Turning to slide three, throughout our call we will refer to several non-GAAP metrics. Reconciliation of our non-GAAP performance and liquidity measures to the appropriate GAAP measures for the fourth quarter can be found on the attachments to our earnings release and also at the end of today’s presentation, which is stored on our website.
Next, I would like to quickly cover our EPS results. Basic and diluted loss per common share for the fourth quarter was $0.34 compared to $0.17 in the third quarter of 2009 and $0.57 in the year-ago period. Approximately $0.11 of the fourth quarter loss per share was due to a noncash charge to increase the valuation allowance on deferred taxes. In 2009, basic and diluted loss per common share was $0.84 compared to $0.98 in 2008.
I will now turn the call over to Sprint CEO, Daniel Hesse.
Thanks Yijing, thank you for joining us this morning. I think some of you may be joining us from your homes, enjoying this winter. Going to slide number five, we’ve been making progress each quarter and the most recent quarter is no exception. I talk about the same three priorities on each of our calls; the customer experience, the brand and cash and I will keep this string going on this call.
I’ll try to shake it up today by going in reverse order, starting with cash, with $666 million of free cash flow in the fourth quarter, Sprint generated $2.8 billion in free cash flow in 2009, the highest level ever for Sprint Nextel allowing us to acquire Virgin Mobile, iPCS, and invest approximately $1.1 billion in Clearwire in the fourth quarter and still end the year with almost $4 billion in cash, cash equivalents, and short-term investment.
Robert will talk more about earnings and cash in his remarks. If you go to slide six, regarding the brand, we continue to make progress perhaps best evidenced by our improving subscriber performance. We lost a total of 69,000 retail subscribers in the quarter and fewer than one million for the entire year, an improvement of over four million year over year.
Although post-paid subscribers declined by 504,000, the fourth quarter represents both the best sequential and the best year over year improvements in company history. Sprint’s 600,000 or 54% year over year improvement post-paid results we would have achieved without any acquisitions lies in sharp contrast to the rest of the industry.
Our Sprint branded services which run on the CDMA network were net add positive in the fourth quarter and showed the best sequential improvement in almost three years. We showed a lot of progress in the second half. The improvement in net adds in the second half both year over year and compared to the first half of the year were both best ever results.
The brand improvement is being demonstrated further through gross adds. Second half gross add performance year over year and versus the first half were both the best in five years. Our estimate of fourth quarter share of gross adds or SOGA, shows an improvement year over year of 350 basis points.

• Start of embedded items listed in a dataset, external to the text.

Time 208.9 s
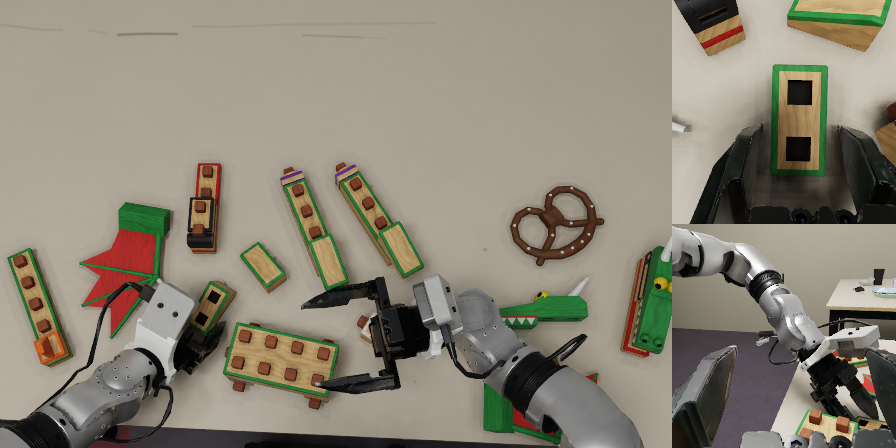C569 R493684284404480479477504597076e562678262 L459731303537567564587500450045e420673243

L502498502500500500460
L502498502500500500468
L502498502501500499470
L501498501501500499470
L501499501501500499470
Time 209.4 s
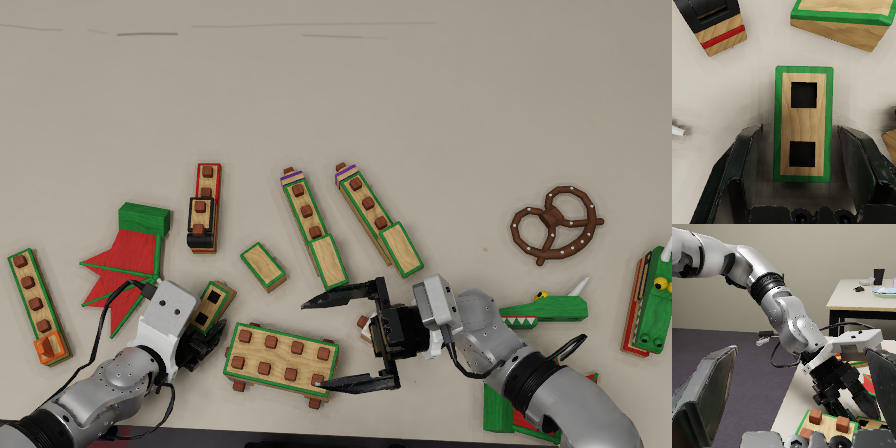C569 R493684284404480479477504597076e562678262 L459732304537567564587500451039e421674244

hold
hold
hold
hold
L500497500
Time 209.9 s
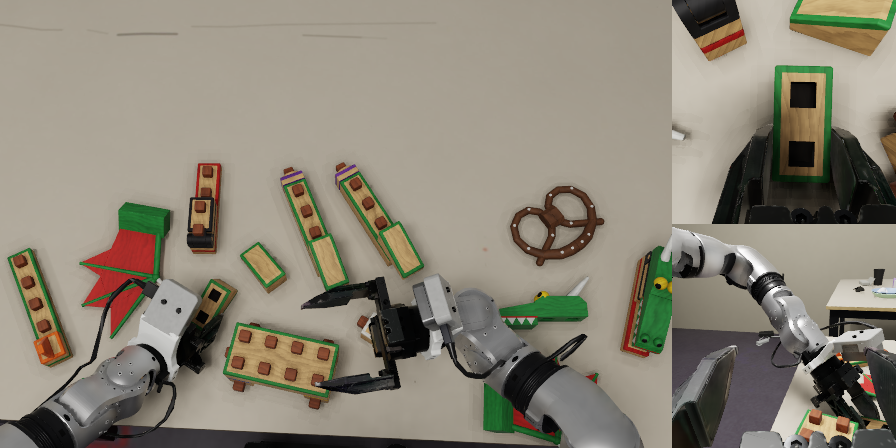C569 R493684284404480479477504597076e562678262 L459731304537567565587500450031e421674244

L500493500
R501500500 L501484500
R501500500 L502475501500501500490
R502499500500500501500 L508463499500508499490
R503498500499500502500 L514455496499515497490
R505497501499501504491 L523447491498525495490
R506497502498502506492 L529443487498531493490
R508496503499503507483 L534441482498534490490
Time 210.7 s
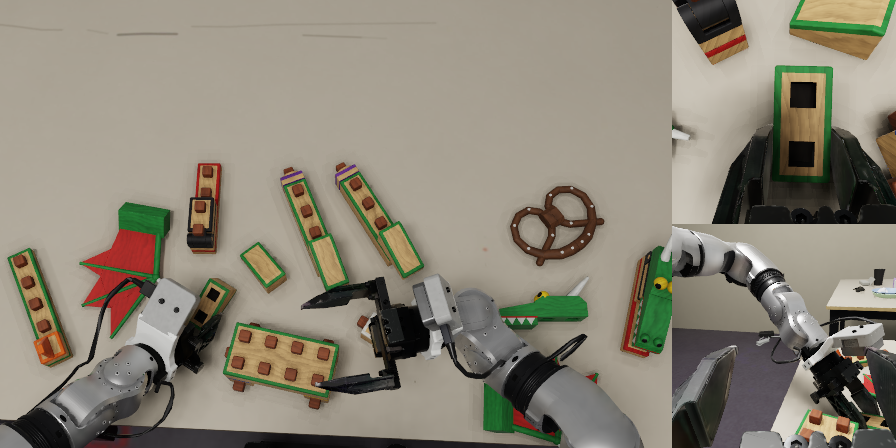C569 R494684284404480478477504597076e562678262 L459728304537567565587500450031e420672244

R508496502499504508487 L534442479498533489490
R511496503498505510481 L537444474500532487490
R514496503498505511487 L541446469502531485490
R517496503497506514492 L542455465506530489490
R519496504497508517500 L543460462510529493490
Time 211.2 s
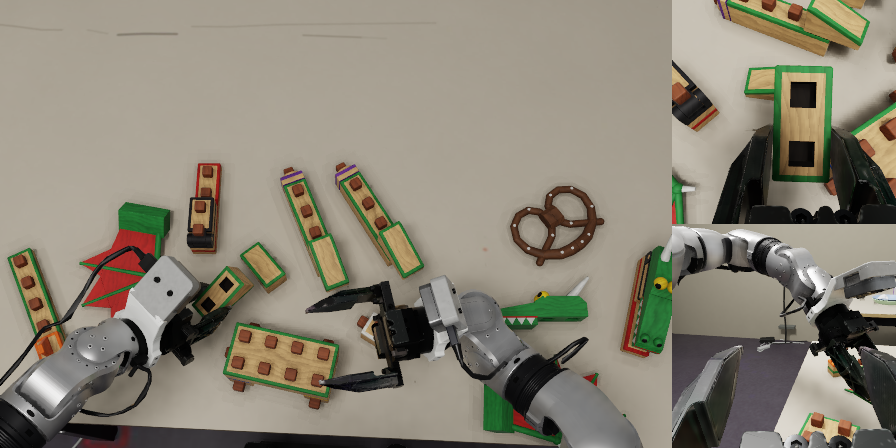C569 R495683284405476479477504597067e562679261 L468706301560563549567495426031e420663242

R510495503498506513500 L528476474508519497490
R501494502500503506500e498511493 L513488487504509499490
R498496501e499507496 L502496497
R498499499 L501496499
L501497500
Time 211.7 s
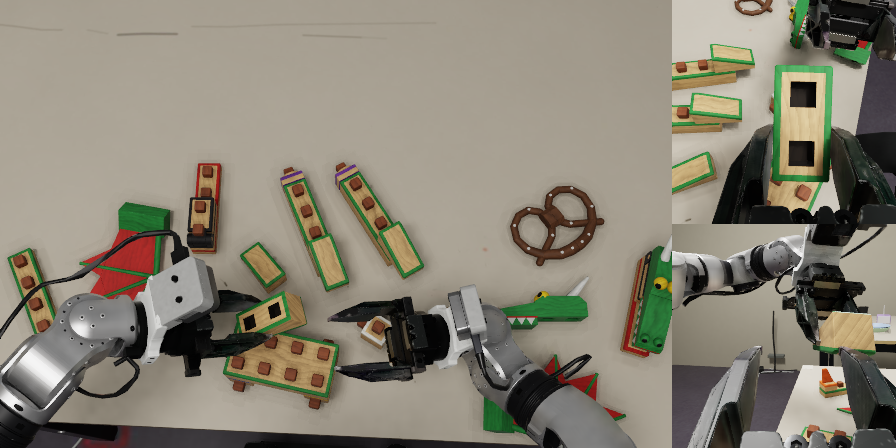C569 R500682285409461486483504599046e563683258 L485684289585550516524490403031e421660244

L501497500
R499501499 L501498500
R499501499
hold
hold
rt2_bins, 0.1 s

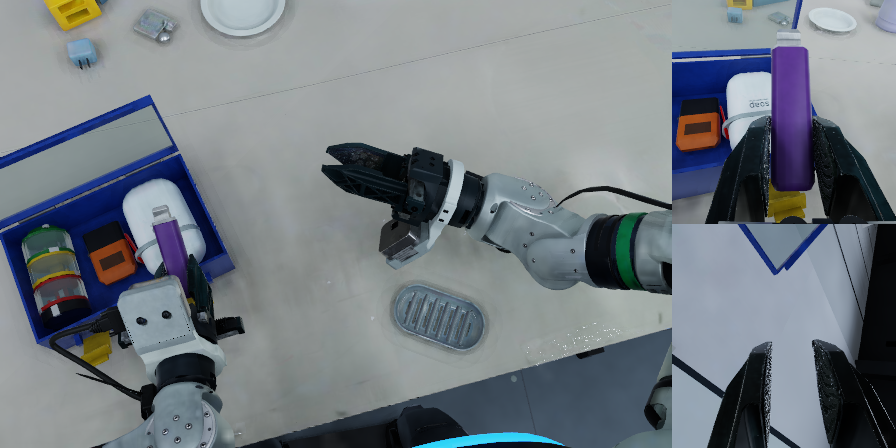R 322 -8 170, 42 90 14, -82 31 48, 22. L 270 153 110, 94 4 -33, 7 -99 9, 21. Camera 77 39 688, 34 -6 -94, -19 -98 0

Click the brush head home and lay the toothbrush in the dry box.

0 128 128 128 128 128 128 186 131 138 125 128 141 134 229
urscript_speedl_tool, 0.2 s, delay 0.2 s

Our fourth quarter cost per gross add was also the lowest in over three years. We also maintained a high percentage of prime customers on post-paid, over 84%. Churn of 2.11% was a slight improvement both sequentially and year over year. But we still need to do better with churn. Going to slide seven, fourth quarter prepaid net adds were 435,000.
For 2009 Boost generated over 2.5 million net adds and we grew Boost revenue by 35%. Although we took actions to minimize churn during the fourth quarter the success experienced by Boost unlimited during the first three quarters of 2009 became increasingly difficult to replicate. Prepaid competition expanded and intensified as our competitors used more aggressive pricing tactics.
We expect this highly competitive environment will continue. Our prepaid team is taking actions to overcome these recent challenges and expects to regain momentum during the second quarter. We expect to make meaningful progress in our prepaid net add results as we enter the second half of 2010.